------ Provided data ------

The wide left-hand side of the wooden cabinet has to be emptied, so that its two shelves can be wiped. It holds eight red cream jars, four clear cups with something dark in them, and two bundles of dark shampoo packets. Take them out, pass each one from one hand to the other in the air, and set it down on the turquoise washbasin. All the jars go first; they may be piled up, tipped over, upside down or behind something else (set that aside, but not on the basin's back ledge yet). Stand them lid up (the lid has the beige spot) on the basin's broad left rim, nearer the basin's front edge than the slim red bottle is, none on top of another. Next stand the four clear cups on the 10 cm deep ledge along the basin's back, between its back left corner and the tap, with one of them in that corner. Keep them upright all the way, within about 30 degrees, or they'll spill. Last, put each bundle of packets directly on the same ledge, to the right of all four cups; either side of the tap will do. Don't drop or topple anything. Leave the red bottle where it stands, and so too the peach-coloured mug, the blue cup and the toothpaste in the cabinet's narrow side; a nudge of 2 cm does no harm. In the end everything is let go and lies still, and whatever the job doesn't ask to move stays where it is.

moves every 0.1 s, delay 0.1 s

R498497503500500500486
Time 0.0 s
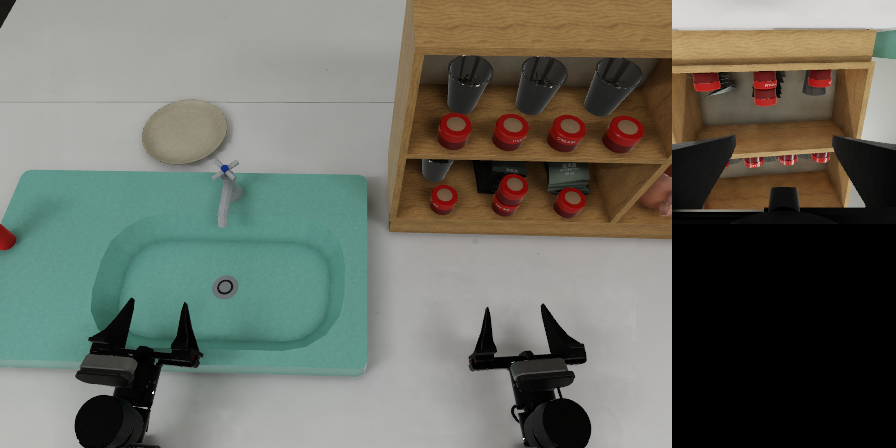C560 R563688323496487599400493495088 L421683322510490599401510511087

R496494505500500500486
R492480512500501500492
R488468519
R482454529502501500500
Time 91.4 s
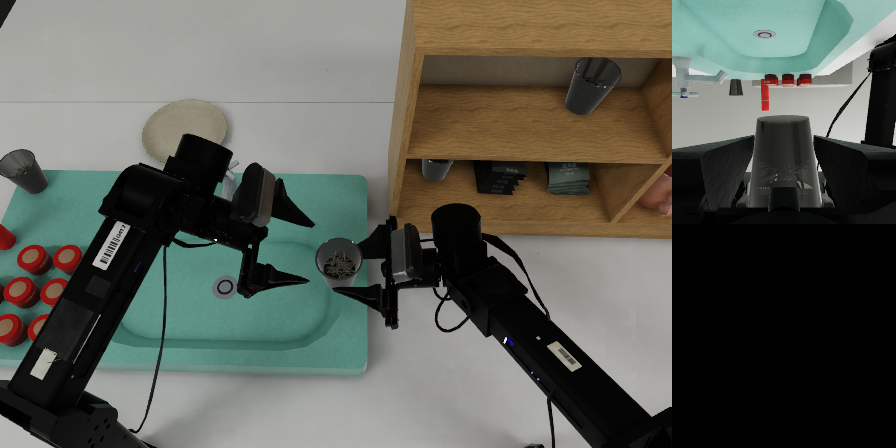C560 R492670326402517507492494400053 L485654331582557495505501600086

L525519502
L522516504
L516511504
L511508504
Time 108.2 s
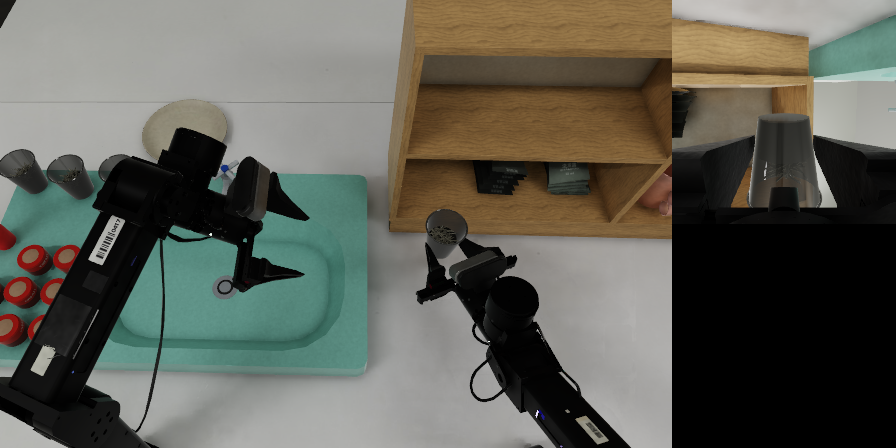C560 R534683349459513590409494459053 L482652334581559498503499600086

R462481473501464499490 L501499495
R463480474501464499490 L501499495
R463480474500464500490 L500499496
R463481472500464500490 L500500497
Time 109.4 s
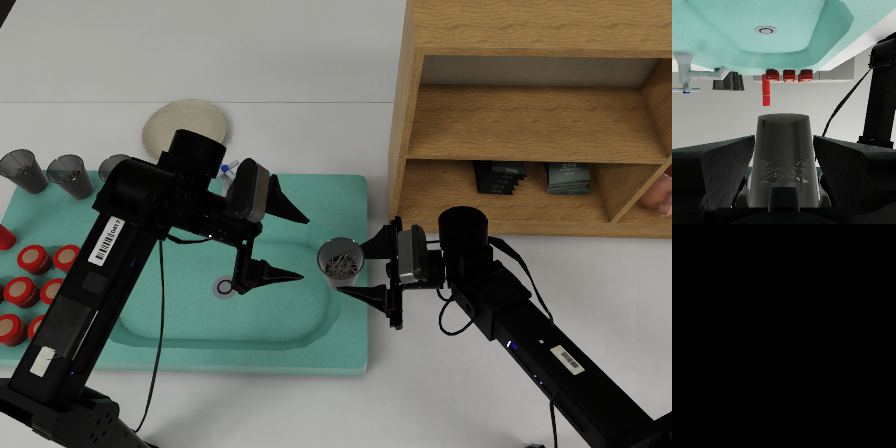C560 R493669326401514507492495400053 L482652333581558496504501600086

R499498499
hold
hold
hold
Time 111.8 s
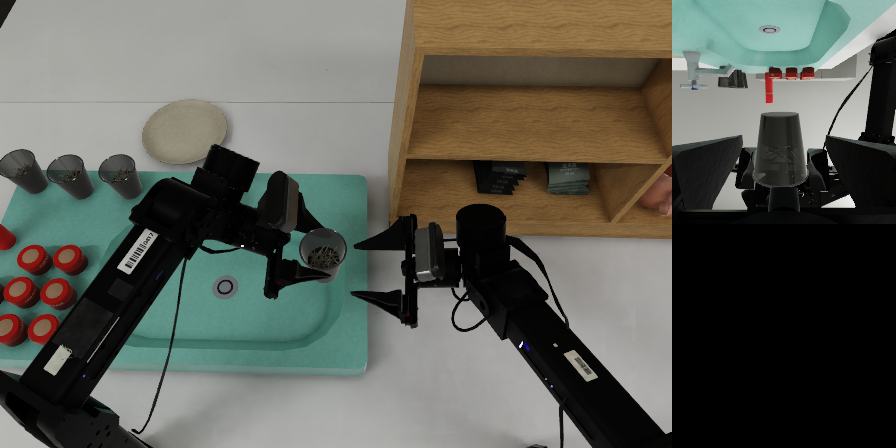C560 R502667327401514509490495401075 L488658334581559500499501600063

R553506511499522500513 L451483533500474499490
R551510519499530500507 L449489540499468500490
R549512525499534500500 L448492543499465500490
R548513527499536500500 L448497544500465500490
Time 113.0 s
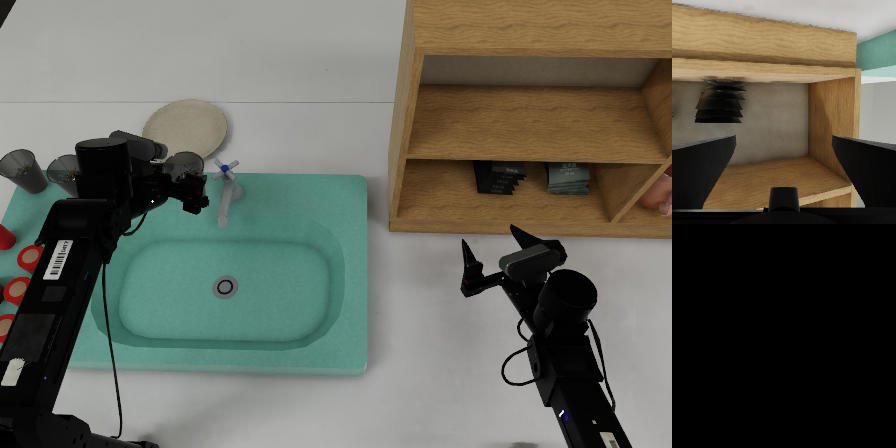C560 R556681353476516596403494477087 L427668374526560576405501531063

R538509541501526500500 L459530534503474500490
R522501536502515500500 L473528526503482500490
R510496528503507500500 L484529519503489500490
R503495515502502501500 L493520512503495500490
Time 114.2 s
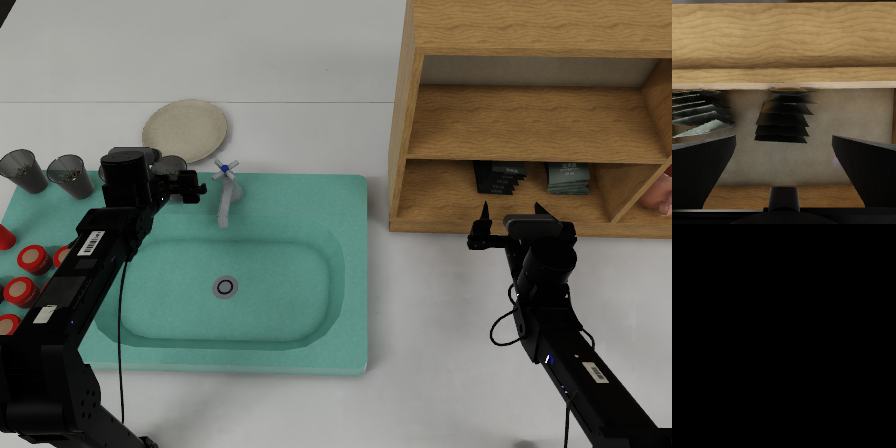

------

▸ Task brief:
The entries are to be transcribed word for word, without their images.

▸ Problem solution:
The wide left-hand side of the wooden cabinet has to be emptied, so that its two shelves can be wiped. It holds eight red cream jars, four clear cups with something dark in them, and two bundles of dark shampoo packets. Take them out, pass each one from one hand to the other in the air, and set it down on the turquoise washbasin. All the jars go first; they may be piled up, tipped over, upside down or behind something else (set that aside, but not on the basin's back ledge yet). Stand them lid up (the lid has the beige spot) on the basin's broad left rim, nearer the basin's front edge than the slim red bottle is, none on top of another. Next stand the four clear cups on the 10 cm deep ledge along the basin's back, between its back left corner and the tap, with one of them in that corner. Keep them upright all the way, within about 30 degrees, or they'll spill. Last, put each bundle of packets directly on the same ledge, to the right of all four cups; either side of the tap will do. Don't drop or topple anything. Leave the red bottle where it stands, and so too the peach-coloured mug, the blue cup and the toothpaste in the cabinet's narrow side; a nudge of 2 cm does no harm. In the end everything is let go and lies still, and whatever the job doesn't ask to move stays where it is.

moves every 0.1 s, delay 0.1 s

R498497503500500500486
Time 0.0 s
C560 R563688323496487599400493495088 L421683322510490599401510511087

R496494505500500500486
R492480512500501500492
R488468519
R482454529502501500500
Time 91.4 s
C560 R492670326402517507492494400053 L485654331582557495505501600086

L525519502
L522516504
L516511504
L511508504
Time 108.2 s
C560 R534683349459513590409494459053 L482652334581559498503499600086

R462481473501464499490 L501499495
R463480474501464499490 L501499495
R463480474500464500490 L500499496
R463481472500464500490 L500500497
Time 109.4 s
C560 R493669326401514507492495400053 L482652333581558496504501600086

R499498499
hold
hold
hold
Time 111.8 s
C560 R502667327401514509490495401075 L488658334581559500499501600063

R553506511499522500513 L451483533500474499490
R551510519499530500507 L449489540499468500490
R549512525499534500500 L448492543499465500490
R548513527499536500500 L448497544500465500490
Time 113.0 s
C560 R556681353476516596403494477087 L427668374526560576405501531063

R538509541501526500500 L459530534503474500490
R522501536502515500500 L473528526503482500490
R510496528503507500500 L484529519503489500490
R503495515502502501500 L493520512503495500490
Time 114.2 s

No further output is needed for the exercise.